Ovviamente, tutti questi strumenti possono essere d’aiuto, soprattutto per coloro che tendono ad avere uno stile comunicativo aggressivo o non sono in grado di esprimere chiaramente i propri bisogni, ma credere che la comunicazione assertiva sia la chiave maestra che apre tutte le porte è un errore (e un errore grave).
Il problema sta nel considerare l’assertività come un atto puramente personale, come se parlare chiaramente e difendere la propria posizione fosse sufficiente. In tal caso, l’assertività diventa un gesto egocentrico, uno specchio in cui ci vediamo riflessi solo per riaffermare la nostra importanza, ignorando che la comunicazione è un fenomeno diadico.
Puoi scegliere attentamente le parole e mantenere un atteggiamento positivo, ma non basta se non riesci a metterti nei panni dell’altra persona. E con “mettersi nei panni dell’altra persona” intendo riconoscere che quando parli con qualcuno, entri in uno spazio condiviso in cui bisogni, limiti ed ego possono divergere.
Presumere che, poiché siamo assertivi, anche l’altra persona si comporterà in modo assertivo significa partire da aspettative eccessivamente elevate che probabilmente porteranno a frustrazione e faranno fallire qualsiasi possibilità di accordo. In definitiva, possiamo controllare solo il nostro comportamento; non possiamo prevedere le reazioni degli altri. Come consigliava Marco Aurelio secoli fa: “Hai potere sulla tua mente, non sugli eventi. Renditi conto di questo e troverai la forza”.
Accetta che gli altri possano sabotare le tue migliori intenzioni
Quando crediamo che le nostre parole e i nostri limiti debbano essere automaticamente accettati o compresi semplicemente perché li esprimiamo in modo assertivo, trascuriamo l’inevitabile esistenza dell’altra persona come soggetto autonomo, con la sua libertà di dissentire. L’illusione del controllo offerta dall’assertività si rivela un atto di autoesaltazione in cui cerchiamo di imporci sulla realtà dell’altra persona, piuttosto che impegnarci in un dialogo con essa.

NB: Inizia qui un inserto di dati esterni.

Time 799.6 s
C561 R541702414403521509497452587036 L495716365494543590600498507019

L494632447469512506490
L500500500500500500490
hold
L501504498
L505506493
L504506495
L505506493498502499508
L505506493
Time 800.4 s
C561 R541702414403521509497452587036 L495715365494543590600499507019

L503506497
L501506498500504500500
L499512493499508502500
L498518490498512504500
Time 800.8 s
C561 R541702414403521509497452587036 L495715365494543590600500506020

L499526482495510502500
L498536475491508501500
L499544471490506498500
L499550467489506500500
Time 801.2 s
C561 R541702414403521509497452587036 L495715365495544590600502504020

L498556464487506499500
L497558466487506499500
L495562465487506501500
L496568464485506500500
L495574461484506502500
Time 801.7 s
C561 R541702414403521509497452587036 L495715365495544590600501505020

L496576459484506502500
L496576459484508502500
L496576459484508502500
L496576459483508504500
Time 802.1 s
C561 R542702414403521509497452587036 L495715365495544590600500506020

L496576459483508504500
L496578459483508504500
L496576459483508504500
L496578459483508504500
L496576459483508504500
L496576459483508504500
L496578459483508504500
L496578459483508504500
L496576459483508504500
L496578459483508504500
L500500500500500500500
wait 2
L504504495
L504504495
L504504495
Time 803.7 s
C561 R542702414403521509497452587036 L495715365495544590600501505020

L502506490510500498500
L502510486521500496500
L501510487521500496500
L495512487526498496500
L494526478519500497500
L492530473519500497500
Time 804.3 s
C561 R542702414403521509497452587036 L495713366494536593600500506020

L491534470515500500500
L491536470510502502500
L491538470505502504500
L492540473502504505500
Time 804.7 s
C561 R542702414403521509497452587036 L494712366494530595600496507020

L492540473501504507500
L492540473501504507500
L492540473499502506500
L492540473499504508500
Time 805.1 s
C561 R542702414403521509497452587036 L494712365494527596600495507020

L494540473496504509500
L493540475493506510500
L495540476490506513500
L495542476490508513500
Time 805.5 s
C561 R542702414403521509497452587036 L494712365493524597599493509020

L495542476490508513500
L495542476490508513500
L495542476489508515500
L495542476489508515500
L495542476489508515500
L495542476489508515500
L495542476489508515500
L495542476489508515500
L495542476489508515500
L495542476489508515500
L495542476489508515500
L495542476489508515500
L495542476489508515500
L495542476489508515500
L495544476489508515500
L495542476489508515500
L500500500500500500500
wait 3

D’altra parte, accettare che l’altra persona possa rappresentare un ostacolo ai propri obiettivi o che possa rifiutare è un primo passo estremamente liberatorio. Interiorizzando questa idea, la conversazione cessa di essere un campo di battaglia in cui vincere significa persuadere l’altro e inizia a trasformarsi in uno spazio di esplorazione in cui entrambe le parti possono esprimere ciò che sentono e pensano, anche se non sono d’accordo su molti punti.
L’altra persona ha il diritto di resistere, di essere infastidita o addirittura di rifiutare del tutto se ritiene che ciò che gli stai chiedendo vada contro i suoi valori o le sue convinzioni più profonde, o se semplicemente non ne è convinta. Proprio come tu hai il diritto di chiedere o di informarti, l’altra persona ha il diritto di rifiutare e rimanere in silenzio.
Accettare questo non significa rassegnarsi, ma semplicemente essere realistici, riconoscere l’individualità dell’altro e ammettere che, per quanto assertivi possiamo essere, le conversazioni non sempre avranno successo. Quando interiorizziamo che la resistenza degli altri fa parte del processo di negoziazione, abbandoniamo aspettative irrealistiche e iniziamo davvero a creare spazio per la comunicazione e la comprensione reciproca.